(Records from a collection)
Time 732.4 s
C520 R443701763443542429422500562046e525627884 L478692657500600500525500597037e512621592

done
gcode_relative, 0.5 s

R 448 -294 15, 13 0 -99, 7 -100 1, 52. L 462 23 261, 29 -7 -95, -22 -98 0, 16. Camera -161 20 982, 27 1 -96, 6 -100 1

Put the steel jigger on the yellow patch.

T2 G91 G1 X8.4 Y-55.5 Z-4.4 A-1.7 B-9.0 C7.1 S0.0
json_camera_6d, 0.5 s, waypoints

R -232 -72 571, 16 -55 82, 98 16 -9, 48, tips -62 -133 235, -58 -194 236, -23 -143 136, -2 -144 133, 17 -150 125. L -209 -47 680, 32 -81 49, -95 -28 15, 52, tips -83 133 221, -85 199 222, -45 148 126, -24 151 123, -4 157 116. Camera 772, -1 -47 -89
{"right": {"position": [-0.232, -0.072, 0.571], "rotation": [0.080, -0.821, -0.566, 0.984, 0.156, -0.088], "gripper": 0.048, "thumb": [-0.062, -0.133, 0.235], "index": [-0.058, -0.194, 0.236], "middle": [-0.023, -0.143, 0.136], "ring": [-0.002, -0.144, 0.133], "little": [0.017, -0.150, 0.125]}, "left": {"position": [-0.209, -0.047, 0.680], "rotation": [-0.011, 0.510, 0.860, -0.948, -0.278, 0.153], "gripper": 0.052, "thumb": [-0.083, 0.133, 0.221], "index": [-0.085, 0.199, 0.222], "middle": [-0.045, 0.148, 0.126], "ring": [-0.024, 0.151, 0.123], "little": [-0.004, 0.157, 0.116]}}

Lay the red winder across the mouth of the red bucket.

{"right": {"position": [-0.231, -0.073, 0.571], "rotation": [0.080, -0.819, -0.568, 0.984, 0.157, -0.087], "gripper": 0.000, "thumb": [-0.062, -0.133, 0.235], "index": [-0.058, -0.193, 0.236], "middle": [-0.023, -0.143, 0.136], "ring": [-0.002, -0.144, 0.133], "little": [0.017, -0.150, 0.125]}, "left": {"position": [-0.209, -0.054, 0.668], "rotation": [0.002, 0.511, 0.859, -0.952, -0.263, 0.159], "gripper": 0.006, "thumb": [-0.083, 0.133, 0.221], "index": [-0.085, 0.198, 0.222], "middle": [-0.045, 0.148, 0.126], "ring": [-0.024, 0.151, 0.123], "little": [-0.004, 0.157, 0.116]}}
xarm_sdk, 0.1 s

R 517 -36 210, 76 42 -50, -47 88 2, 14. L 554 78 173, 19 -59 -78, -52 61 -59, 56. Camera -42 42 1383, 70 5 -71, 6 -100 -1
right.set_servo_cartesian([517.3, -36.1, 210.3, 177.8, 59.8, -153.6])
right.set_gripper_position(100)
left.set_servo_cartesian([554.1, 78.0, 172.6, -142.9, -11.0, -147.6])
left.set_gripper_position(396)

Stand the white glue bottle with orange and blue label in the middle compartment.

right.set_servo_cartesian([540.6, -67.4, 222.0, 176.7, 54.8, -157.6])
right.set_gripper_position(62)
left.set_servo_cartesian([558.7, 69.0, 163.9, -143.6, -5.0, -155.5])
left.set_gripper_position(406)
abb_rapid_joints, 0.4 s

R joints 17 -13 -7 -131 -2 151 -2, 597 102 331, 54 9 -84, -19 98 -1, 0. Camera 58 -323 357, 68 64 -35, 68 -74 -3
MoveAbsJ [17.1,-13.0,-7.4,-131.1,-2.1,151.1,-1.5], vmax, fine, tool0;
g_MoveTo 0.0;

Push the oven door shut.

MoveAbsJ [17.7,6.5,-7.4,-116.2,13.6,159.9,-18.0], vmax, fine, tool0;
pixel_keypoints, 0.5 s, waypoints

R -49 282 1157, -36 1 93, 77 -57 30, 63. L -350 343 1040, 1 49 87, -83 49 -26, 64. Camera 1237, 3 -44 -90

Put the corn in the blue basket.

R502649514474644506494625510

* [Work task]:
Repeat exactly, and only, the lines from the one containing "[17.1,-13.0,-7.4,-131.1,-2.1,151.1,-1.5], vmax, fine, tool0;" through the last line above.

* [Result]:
MoveAbsJ [17.1,-13.0,-7.4,-131.1,-2.1,151.1,-1.5], vmax, fine, tool0;
g_MoveTo 0.0;

Push the oven door shut.

MoveAbsJ [17.7,6.5,-7.4,-116.2,13.6,159.9,-18.0], vmax, fine, tool0;
pixel_keypoints, 0.5 s, waypoints

R -49 282 1157, -36 1 93, 77 -57 30, 63. L -350 343 1040, 1 49 87, -83 49 -26, 64. Camera 1237, 3 -44 -90

Put the corn in the blue basket.

R502649514474644506494625510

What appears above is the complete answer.